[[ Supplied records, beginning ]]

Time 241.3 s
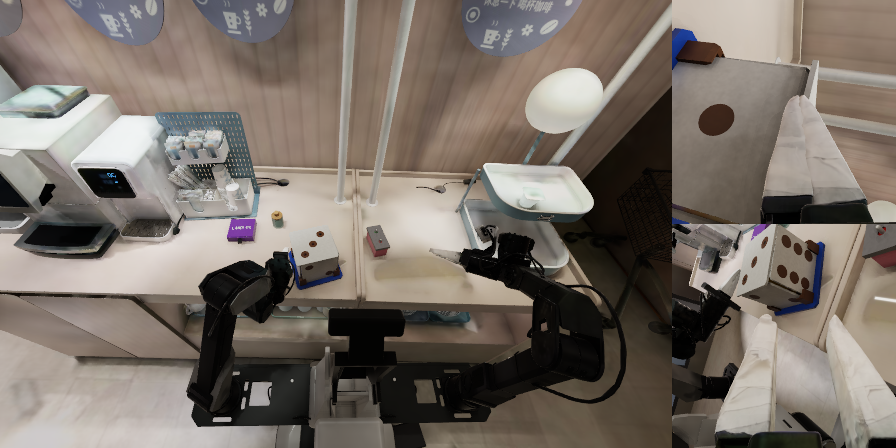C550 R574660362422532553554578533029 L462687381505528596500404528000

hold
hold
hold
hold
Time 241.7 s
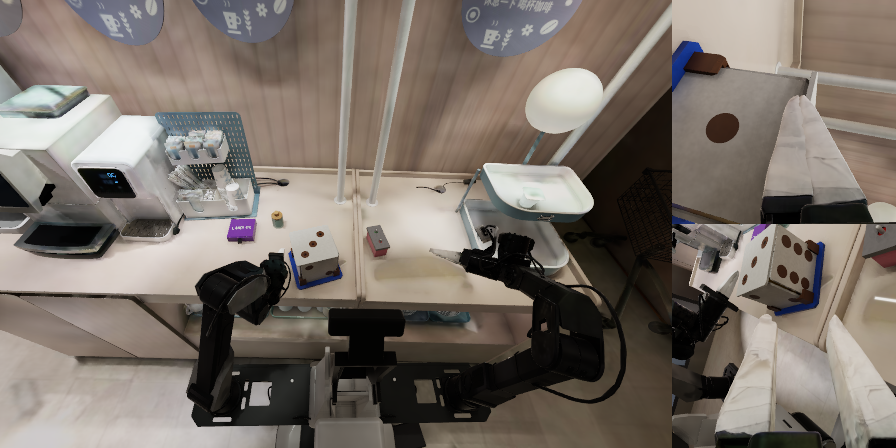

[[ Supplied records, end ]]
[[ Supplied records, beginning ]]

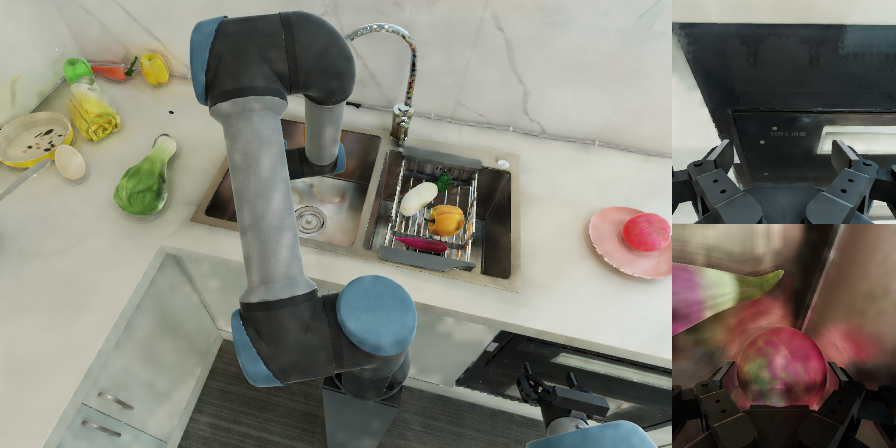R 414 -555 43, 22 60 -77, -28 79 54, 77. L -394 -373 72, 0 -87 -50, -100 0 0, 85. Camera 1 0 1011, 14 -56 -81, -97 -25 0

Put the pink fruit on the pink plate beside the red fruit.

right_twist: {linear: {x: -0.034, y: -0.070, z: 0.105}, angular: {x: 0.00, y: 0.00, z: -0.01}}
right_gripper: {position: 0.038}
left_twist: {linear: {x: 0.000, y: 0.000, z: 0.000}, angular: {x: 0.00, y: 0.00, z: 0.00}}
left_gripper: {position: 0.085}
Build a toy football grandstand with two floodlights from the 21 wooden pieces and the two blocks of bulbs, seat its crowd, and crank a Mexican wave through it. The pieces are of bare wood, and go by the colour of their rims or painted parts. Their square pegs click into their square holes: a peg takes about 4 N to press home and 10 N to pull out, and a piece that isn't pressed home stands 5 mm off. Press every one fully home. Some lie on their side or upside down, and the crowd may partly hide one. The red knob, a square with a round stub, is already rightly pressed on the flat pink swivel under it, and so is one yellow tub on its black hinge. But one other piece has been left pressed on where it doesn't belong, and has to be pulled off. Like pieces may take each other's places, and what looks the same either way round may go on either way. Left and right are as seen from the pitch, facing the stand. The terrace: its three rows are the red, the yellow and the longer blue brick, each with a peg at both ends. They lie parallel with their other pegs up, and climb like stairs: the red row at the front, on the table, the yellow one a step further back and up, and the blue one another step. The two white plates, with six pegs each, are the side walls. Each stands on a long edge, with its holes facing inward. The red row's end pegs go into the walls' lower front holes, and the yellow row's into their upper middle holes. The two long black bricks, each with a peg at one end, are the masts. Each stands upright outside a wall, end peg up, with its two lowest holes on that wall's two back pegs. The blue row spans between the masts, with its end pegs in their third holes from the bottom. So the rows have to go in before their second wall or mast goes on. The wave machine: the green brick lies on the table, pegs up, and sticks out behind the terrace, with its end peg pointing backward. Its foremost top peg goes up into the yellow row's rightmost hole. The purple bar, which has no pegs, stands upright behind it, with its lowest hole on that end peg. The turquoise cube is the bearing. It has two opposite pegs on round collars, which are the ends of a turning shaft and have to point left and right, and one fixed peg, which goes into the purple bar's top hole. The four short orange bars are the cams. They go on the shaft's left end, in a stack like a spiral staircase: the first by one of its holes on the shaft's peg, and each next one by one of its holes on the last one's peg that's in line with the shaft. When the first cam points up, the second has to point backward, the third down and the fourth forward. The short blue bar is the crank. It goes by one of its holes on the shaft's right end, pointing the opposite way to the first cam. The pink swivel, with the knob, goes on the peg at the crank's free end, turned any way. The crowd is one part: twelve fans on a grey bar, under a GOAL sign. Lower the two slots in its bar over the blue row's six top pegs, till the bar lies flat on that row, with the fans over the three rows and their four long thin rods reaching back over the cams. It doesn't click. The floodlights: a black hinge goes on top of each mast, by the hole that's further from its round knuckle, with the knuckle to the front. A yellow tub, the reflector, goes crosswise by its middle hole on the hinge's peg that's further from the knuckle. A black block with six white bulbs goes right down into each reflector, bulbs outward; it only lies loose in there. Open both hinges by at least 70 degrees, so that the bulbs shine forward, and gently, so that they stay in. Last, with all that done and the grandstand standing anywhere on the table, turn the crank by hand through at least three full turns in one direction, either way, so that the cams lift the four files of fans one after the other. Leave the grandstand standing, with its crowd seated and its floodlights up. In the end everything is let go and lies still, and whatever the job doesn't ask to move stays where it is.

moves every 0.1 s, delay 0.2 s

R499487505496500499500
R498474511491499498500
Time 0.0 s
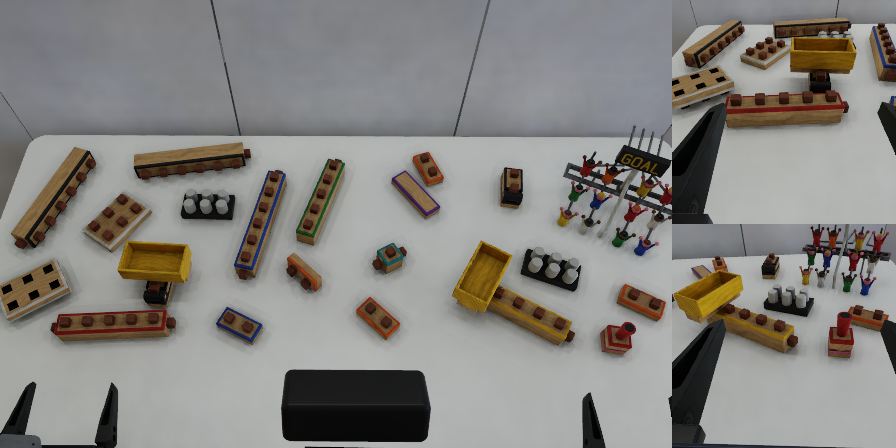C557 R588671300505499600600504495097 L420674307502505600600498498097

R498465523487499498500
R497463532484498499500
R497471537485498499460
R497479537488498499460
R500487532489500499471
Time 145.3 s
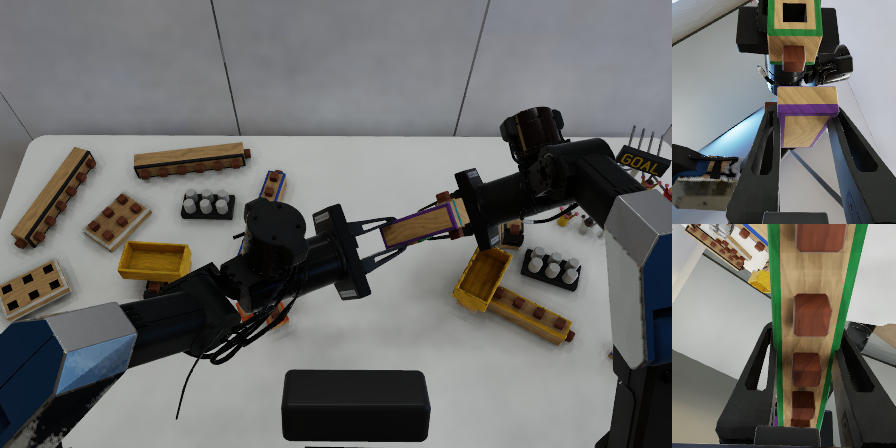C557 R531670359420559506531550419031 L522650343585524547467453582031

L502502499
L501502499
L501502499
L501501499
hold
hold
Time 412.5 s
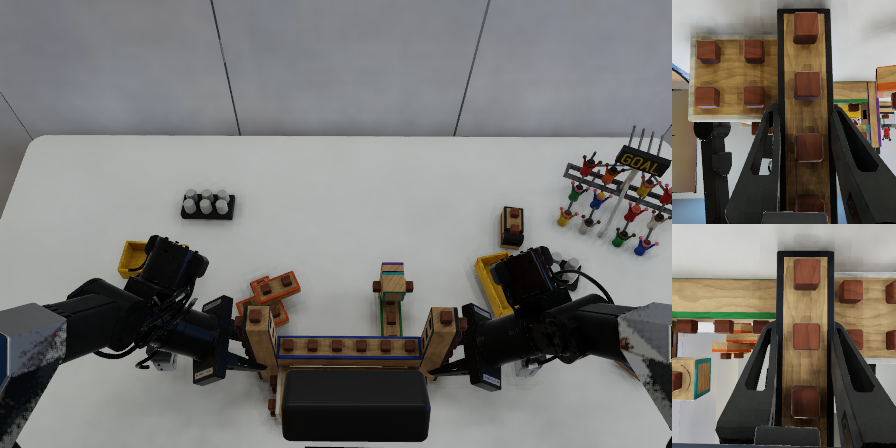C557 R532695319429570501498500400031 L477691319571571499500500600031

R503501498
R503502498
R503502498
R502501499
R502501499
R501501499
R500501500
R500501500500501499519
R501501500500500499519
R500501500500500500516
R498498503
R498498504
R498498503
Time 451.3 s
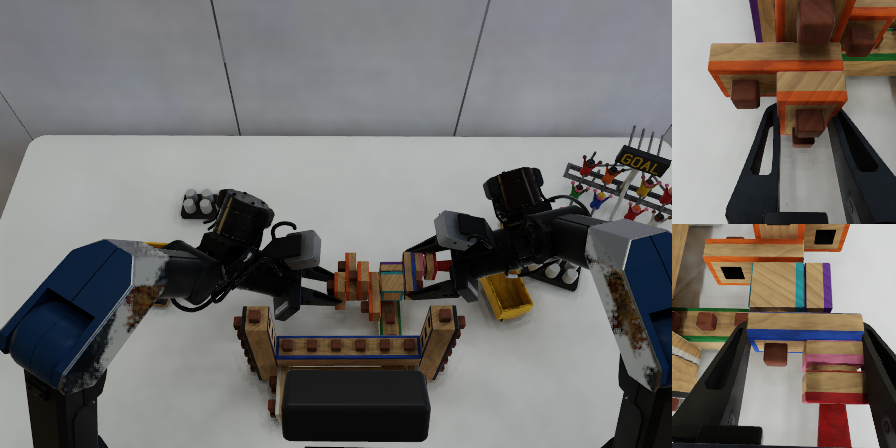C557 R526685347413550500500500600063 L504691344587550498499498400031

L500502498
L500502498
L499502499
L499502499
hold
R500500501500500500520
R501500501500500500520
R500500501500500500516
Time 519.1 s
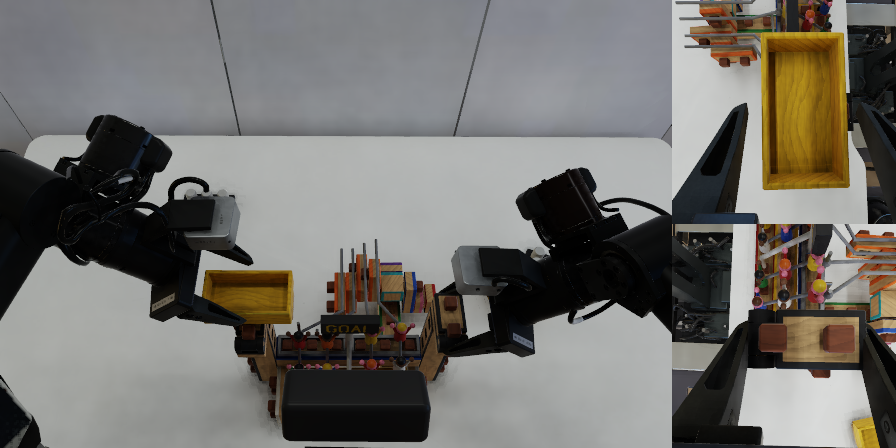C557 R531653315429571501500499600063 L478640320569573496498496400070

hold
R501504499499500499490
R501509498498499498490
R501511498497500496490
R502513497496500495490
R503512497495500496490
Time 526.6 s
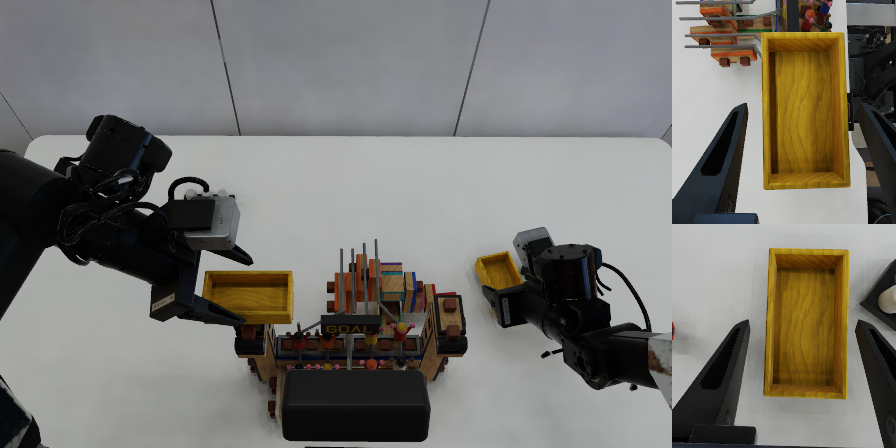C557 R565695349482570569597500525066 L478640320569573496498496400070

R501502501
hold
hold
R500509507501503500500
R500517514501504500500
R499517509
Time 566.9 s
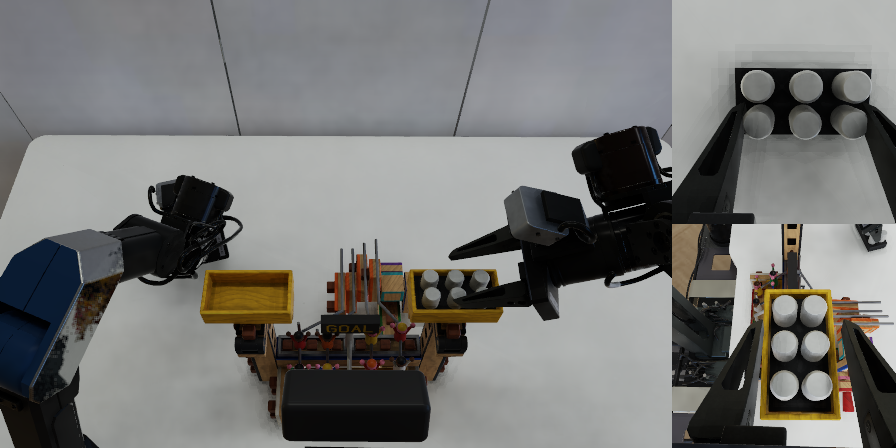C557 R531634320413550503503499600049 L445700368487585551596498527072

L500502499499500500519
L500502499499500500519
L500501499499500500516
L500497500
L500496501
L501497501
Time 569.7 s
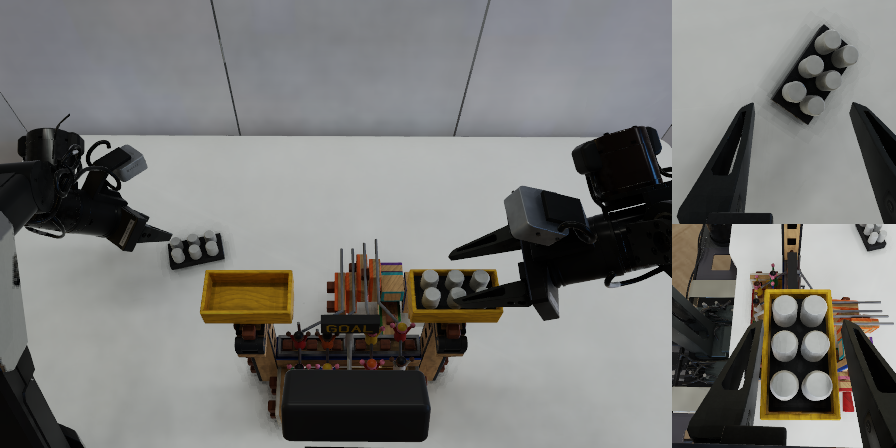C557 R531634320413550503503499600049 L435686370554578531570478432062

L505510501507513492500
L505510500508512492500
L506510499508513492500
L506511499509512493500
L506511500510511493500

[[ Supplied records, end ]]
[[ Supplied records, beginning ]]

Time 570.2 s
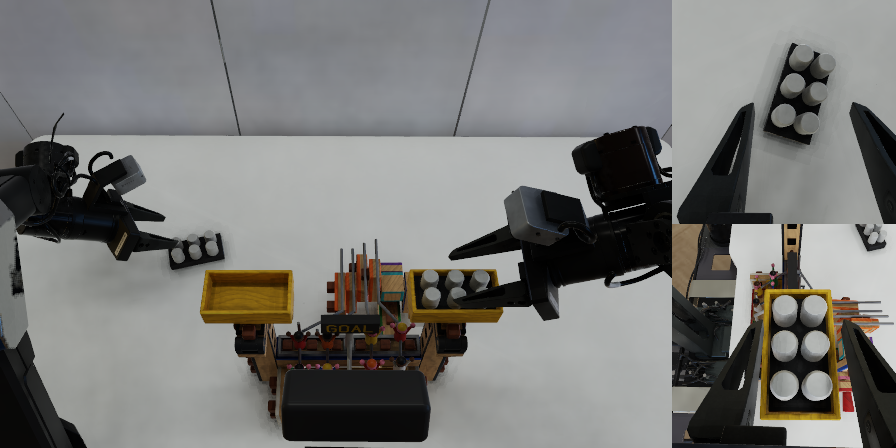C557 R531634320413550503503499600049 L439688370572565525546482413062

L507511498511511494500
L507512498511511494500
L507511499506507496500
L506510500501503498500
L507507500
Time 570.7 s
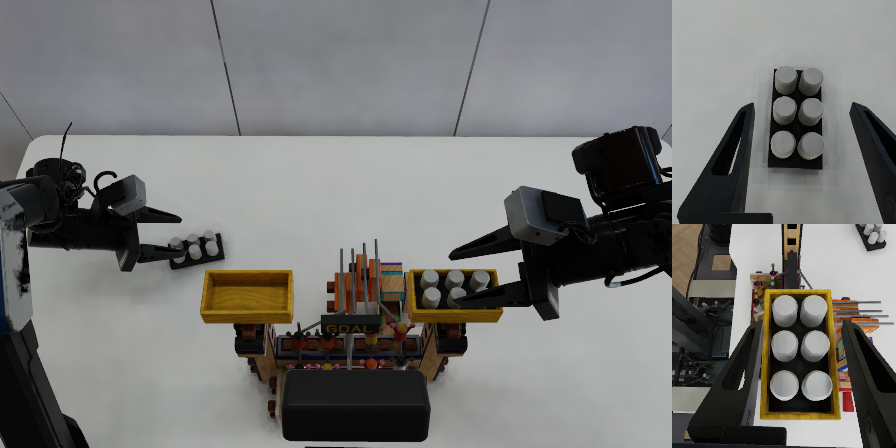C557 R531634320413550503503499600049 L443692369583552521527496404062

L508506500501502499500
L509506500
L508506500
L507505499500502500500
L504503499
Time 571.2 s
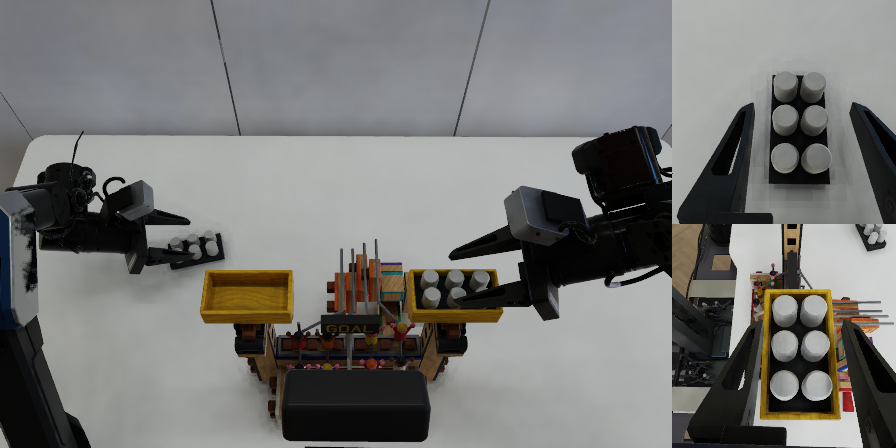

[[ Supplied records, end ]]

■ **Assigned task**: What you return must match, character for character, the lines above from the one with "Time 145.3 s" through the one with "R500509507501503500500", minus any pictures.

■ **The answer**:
Time 145.3 s
C557 R531670359420559506531550419031 L522650343585524547467453582031

L502502499
L501502499
L501502499
L501501499
hold
hold
Time 412.5 s
C557 R532695319429570501498500400031 L477691319571571499500500600031

R503501498
R503502498
R503502498
R502501499
R502501499
R501501499
R500501500
R500501500500501499519
R501501500500500499519
R500501500500500500516
R498498503
R498498504
R498498503
Time 451.3 s
C557 R526685347413550500500500600063 L504691344587550498499498400031

L500502498
L500502498
L499502499
L499502499
hold
R500500501500500500520
R501500501500500500520
R500500501500500500516
Time 519.1 s
C557 R531653315429571501500499600063 L478640320569573496498496400070

hold
R501504499499500499490
R501509498498499498490
R501511498497500496490
R502513497496500495490
R503512497495500496490
Time 526.6 s
C557 R565695349482570569597500525066 L478640320569573496498496400070

R501502501
hold
hold
R500509507501503500500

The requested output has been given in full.